過去のブログからの掘り起こしではありますが、
僕が初めてCDを買った経緯を紹介したいと思います。


それは中学2年生の頃。


今でこそ音楽を聴くようになった僕ですが、
その昔は、
音楽にお金を使う人の気持ちがよくわからないと友人に説いたりしてかなりうざがられていました。

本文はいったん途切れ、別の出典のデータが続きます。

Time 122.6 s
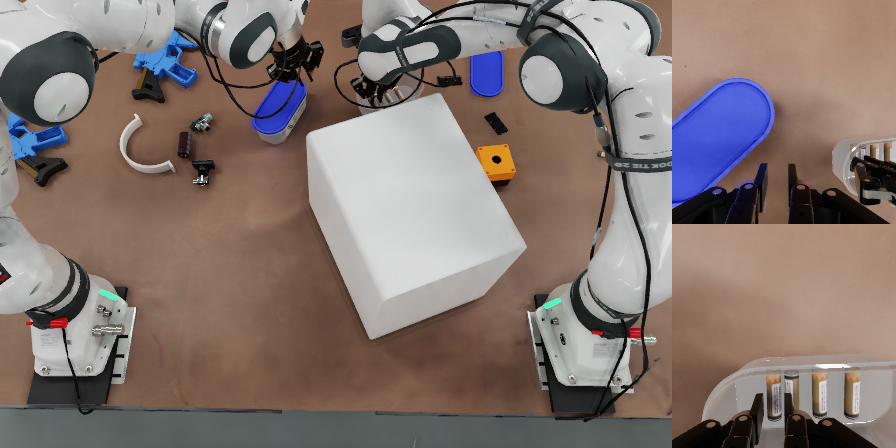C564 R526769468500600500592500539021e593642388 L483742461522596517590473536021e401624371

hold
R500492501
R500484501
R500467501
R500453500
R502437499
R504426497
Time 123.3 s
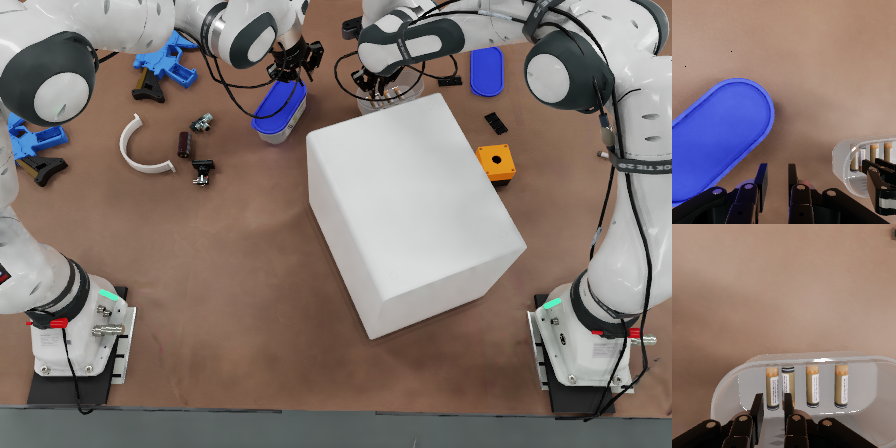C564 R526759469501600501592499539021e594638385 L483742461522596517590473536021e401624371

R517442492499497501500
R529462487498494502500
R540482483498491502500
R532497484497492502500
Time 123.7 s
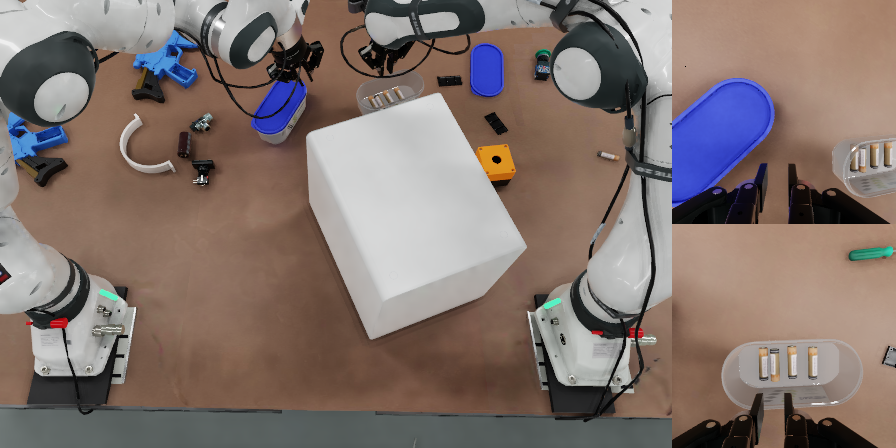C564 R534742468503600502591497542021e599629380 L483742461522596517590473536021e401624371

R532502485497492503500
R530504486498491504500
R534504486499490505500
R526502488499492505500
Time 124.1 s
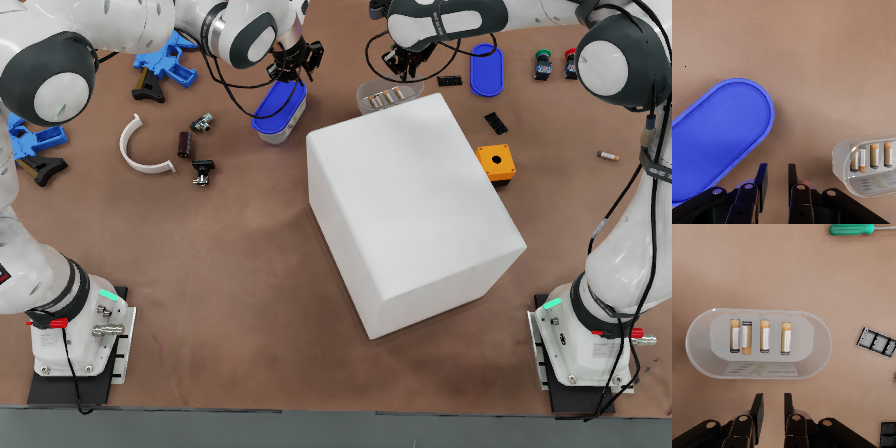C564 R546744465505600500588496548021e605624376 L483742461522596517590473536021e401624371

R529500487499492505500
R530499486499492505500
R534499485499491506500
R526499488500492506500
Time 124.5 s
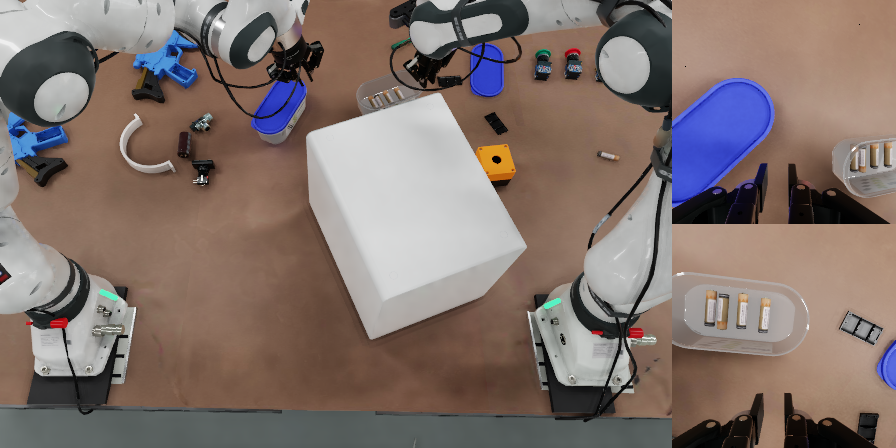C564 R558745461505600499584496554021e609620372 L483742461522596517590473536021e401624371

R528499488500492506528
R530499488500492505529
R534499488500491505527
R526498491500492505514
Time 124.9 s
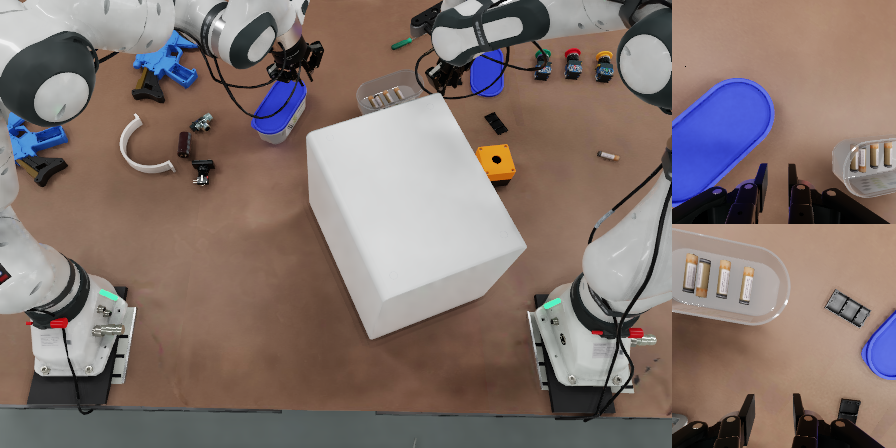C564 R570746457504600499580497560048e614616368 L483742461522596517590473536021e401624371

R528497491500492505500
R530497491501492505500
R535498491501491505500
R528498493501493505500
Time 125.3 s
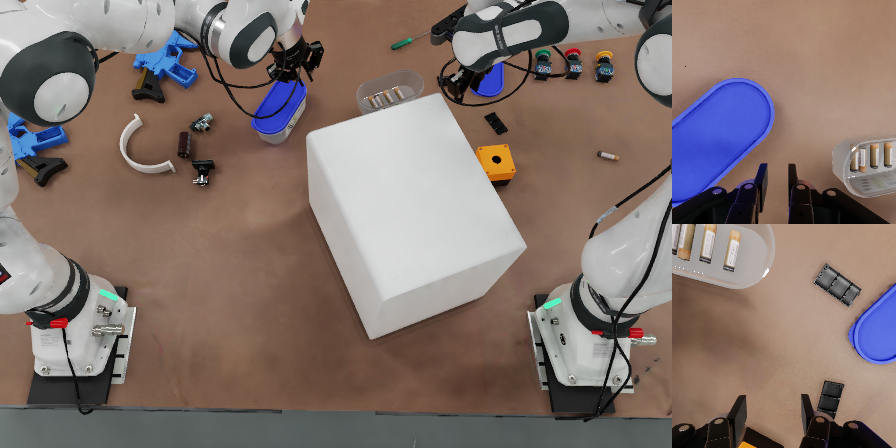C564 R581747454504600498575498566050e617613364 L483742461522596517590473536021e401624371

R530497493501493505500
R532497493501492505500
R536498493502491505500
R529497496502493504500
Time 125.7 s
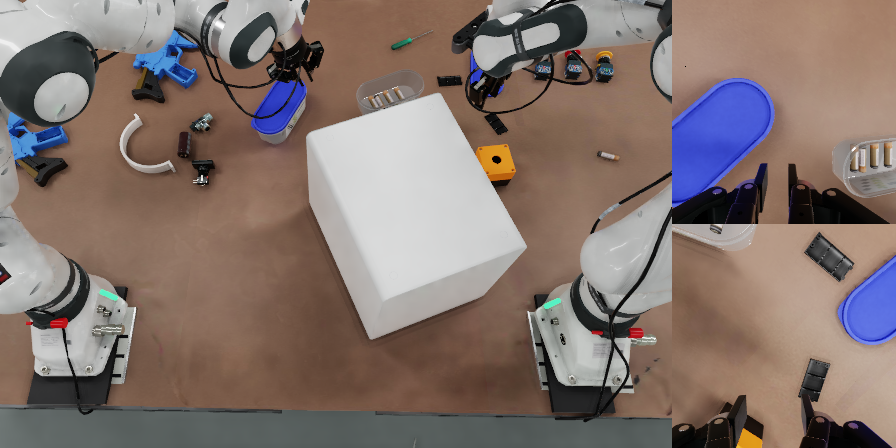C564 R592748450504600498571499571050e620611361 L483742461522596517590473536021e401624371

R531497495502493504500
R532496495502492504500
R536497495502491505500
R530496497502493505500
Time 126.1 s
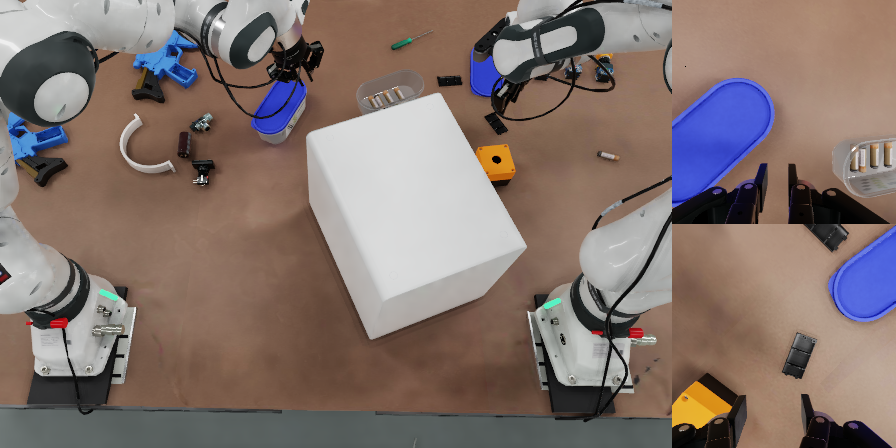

そんな僕を音楽好きに変えてくれたきっかけとなった曲。


この曲に出会った日の事は鮮明に覚えています。

当時中学2年生でスポーツ刈り丸出しの僕は、部活を終えジャージで帰宅し、
その日の夕飯の餃子を若さに任せて勢いよく食べていました。

その時、姉がミュージックステーションをつけていたのですが、
前述の通り全く音楽に興味のなかった時期。

テレビの画面を時々チラリと見るだけで、
餃子につける醤油と酢の割合を6:4に保つことに集中していました。

その時、タモリさんが次のゲストを呼び込みました。

「次は*+‘+>*‘でーす」

名前は良く聞き取れなかったのですが、
変わったバンド名だなという事だけは伝わりました。

なんだろうと思い視線を向けると、
画面にはきらびやかな衣装を身にまとった5人組が。

なんだこれは・・・?

あまりの動揺に崩れる醤油と酢の割合。

こんなの変な格好をしているだけじゃないか…

と自分に言い聞かせ、
気持ちを静めるように努める僕。


タモリさんが歌うように促すと、
そのバンドはセッティングに向かいました。


そしていよいよ歌が始まりました。

画面に映しだされた文字は

シャ乱Q『ズルイ女』






シャ、シャの次に乱で、その次がQ?!
で、曲名が『ズルイ女』?!
軽くパニックです。

前奏のサックスが鳴り響いてからの3分間。


きらびやかな衣装
めちゃくちゃなバンド名
インパクトのある曲のタイトル
クセのある声
エロい歌詞
独特なメロディー

どれもが僕を魅了しました。

怒涛のようにズルい女は流れ、
僕の頭の中にシャ乱Qのバンド名は確実に刻まれました。


シャ乱Q…か…


まだ少し興奮の残る僕を眼の前に、
8つ上の姉は言いました。

「さて、TSUTAYAに行ってくるかなぁ」

こんなの食いつかないわけにいきません。

「ぼ、僕もいくよ!」

珍しいねと言われながら、
近所のTSUTAYAについていきました。

何のCDを借りようかと、
ランキングの1位から順を追って見ていく姉。

その時、
当然ながら僕の視線は『ズルイ女』一直線。


頼む、『ズルイ女』をレンタルしてくれ!


そんな僕の心の中の願いは空しく、
その地点を通り過ぎる姉。

いてもたってもいられなくなった僕は遂に口に出しました。

「ず、ズルイ女は借りないの?」

かなりの覚悟で振り絞った僕のセリフに姉は言いました。


「あー、あたしあんまり好きじゃないから」


その言葉でタガが外れた僕は、
繰り返し言いました。


「姉ちゃん、ズルイ女!姉ちゃん、ズルイ女!」


しばらくこの言葉を連呼した僕に、
姉は少し顔を赤らめてレンタルしてくれました。

その当時は弟思いのやさしい姉だと思っていたのですが、

今思い返すと、

『姉ちゃん、ズルイ女!』

というセリフがあまりに恥ずかしくて借りてくれたんでしょうね。